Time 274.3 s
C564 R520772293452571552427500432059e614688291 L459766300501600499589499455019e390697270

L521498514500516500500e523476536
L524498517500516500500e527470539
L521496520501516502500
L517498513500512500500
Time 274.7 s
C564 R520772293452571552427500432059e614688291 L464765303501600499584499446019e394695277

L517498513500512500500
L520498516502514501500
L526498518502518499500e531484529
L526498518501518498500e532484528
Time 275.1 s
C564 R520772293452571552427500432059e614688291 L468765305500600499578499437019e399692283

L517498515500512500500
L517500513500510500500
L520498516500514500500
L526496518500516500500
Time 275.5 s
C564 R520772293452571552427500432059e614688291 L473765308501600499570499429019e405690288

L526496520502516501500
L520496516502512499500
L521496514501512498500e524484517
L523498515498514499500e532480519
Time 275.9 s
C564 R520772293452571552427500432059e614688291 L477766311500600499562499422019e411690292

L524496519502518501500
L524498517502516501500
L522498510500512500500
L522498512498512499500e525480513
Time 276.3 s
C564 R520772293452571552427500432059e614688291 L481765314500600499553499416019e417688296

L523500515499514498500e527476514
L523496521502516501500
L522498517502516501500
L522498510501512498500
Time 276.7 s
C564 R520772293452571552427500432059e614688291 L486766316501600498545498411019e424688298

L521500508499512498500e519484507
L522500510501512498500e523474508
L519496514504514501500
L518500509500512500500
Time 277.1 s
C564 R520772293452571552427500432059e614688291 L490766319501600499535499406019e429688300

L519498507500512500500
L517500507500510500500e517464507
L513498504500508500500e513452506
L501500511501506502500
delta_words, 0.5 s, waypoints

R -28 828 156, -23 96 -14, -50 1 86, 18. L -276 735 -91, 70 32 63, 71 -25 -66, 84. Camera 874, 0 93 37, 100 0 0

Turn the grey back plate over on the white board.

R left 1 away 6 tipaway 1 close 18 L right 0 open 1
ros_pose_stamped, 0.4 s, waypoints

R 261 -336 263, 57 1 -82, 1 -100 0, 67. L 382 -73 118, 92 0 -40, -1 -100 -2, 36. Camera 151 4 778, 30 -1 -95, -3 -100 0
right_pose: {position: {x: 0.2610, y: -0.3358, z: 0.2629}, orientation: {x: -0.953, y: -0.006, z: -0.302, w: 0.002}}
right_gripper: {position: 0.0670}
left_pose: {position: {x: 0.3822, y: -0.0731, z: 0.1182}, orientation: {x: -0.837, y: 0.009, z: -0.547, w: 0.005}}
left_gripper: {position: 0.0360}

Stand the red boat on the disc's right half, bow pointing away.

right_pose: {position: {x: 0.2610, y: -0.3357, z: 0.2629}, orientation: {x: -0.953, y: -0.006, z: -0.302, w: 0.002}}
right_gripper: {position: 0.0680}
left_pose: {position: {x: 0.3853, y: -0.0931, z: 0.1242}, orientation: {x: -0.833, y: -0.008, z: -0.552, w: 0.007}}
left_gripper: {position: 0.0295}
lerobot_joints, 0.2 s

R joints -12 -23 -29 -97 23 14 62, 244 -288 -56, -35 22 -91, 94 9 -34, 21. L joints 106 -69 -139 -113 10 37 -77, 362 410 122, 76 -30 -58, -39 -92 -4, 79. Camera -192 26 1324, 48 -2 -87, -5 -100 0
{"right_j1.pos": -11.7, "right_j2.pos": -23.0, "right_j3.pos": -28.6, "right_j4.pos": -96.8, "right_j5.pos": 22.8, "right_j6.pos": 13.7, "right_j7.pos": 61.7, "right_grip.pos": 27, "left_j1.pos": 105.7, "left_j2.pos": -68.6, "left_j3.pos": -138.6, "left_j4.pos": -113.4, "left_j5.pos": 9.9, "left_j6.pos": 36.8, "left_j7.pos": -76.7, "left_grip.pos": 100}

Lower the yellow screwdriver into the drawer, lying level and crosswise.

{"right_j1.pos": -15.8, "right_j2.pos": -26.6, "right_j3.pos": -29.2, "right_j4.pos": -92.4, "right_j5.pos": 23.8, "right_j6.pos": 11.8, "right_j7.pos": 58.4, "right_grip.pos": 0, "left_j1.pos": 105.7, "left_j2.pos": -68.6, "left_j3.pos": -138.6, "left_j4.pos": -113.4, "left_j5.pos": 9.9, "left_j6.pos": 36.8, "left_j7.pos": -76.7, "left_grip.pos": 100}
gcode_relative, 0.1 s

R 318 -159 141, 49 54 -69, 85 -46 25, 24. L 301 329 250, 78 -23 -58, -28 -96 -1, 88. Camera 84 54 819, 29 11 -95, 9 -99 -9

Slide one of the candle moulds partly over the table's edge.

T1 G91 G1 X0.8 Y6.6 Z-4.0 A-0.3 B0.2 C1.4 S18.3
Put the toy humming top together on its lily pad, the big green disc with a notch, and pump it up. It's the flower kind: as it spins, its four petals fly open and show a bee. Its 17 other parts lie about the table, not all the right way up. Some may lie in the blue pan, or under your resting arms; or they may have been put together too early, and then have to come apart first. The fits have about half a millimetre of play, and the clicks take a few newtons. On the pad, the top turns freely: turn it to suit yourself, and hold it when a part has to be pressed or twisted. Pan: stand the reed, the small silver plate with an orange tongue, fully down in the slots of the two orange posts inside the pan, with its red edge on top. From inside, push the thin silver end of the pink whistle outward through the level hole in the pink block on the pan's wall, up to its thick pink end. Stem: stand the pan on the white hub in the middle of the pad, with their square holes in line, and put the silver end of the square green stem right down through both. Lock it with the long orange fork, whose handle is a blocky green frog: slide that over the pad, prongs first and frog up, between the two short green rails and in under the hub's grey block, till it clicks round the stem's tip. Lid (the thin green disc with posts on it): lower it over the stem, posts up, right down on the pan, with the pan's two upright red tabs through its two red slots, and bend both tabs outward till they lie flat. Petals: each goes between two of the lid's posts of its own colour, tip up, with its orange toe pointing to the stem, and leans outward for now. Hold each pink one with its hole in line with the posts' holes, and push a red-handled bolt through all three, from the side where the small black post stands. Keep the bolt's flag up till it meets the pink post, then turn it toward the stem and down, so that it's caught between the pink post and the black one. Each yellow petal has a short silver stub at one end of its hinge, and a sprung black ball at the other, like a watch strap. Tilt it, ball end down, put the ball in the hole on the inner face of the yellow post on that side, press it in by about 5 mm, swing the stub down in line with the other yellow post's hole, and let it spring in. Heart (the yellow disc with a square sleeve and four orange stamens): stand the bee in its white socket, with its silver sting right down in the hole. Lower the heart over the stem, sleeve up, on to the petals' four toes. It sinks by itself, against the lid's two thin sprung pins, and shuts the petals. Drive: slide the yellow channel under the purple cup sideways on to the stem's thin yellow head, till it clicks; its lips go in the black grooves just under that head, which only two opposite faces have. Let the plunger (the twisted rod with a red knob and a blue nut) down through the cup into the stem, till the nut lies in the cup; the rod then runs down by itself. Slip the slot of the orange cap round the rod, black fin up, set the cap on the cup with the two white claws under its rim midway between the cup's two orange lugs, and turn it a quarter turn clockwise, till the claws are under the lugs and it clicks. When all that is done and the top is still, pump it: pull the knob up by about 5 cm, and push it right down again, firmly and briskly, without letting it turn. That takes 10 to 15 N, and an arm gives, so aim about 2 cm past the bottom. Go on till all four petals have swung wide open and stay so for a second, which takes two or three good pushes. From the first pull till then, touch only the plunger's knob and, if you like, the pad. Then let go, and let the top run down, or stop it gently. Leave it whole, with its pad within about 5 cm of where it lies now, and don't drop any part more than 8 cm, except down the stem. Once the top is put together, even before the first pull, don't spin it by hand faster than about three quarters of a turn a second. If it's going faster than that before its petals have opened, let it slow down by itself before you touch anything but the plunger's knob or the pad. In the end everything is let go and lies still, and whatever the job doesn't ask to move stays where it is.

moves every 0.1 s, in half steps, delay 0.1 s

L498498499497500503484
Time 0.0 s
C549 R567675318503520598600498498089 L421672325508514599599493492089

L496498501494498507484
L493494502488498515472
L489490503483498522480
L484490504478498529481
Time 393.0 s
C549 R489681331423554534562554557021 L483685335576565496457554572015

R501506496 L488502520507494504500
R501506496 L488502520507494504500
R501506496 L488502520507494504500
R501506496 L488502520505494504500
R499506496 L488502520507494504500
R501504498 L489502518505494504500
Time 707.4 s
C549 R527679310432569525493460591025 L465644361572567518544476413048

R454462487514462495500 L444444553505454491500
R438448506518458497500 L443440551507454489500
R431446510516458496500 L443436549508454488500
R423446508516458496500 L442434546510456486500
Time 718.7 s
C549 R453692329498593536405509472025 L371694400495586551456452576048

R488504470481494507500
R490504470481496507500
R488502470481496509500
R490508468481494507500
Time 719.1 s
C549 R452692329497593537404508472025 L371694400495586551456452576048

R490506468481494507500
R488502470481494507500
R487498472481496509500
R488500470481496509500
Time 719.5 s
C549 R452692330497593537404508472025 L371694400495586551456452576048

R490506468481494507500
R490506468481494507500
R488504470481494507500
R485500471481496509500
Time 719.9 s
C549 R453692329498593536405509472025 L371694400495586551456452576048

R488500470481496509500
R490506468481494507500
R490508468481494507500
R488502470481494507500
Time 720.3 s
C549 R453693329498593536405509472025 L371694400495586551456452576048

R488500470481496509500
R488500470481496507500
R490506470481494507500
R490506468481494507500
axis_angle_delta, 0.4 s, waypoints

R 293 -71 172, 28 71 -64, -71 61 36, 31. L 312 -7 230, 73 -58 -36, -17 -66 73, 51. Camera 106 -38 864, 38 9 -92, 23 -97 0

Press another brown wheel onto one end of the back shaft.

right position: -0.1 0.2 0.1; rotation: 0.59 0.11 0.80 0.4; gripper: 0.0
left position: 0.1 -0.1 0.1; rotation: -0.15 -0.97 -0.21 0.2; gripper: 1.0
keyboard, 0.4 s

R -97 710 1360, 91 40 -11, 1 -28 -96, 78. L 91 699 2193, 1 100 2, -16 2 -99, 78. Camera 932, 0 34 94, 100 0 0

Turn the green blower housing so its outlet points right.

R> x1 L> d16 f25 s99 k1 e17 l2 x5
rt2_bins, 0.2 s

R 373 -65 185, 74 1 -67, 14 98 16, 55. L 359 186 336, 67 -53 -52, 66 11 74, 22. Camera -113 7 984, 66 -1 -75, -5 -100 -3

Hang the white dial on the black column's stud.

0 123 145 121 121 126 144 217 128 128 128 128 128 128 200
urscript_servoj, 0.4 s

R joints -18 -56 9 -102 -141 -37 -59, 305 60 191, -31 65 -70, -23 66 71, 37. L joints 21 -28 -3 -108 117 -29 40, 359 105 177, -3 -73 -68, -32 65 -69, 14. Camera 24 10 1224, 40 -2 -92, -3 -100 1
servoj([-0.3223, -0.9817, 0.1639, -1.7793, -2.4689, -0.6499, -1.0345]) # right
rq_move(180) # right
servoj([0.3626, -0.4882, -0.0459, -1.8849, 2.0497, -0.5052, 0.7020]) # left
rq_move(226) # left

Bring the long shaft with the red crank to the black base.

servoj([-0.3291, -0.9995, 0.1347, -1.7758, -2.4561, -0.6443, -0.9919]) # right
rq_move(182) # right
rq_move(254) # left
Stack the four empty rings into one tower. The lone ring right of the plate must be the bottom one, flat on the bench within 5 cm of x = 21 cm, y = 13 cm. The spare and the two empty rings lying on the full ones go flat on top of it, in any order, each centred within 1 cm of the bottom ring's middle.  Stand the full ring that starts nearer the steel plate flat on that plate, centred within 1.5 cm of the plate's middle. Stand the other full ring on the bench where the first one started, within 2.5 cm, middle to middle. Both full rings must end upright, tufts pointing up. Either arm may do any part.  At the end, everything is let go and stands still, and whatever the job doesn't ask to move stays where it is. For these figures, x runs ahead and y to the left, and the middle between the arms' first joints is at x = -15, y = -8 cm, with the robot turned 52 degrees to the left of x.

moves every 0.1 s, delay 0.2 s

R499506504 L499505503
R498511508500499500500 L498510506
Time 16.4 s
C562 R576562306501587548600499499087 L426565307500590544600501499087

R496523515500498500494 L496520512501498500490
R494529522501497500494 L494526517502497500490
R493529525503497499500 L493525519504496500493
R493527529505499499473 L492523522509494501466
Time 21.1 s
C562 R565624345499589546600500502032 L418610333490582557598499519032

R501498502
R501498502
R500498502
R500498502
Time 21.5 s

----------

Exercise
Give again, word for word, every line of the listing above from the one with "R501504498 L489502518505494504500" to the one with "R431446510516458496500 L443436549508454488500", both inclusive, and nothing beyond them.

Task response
R501504498 L489502518505494504500
Time 707.4 s
C549 R527679310432569525493460591025 L465644361572567518544476413048

R454462487514462495500 L444444553505454491500
R438448506518458497500 L443440551507454489500
R431446510516458496500 L443436549508454488500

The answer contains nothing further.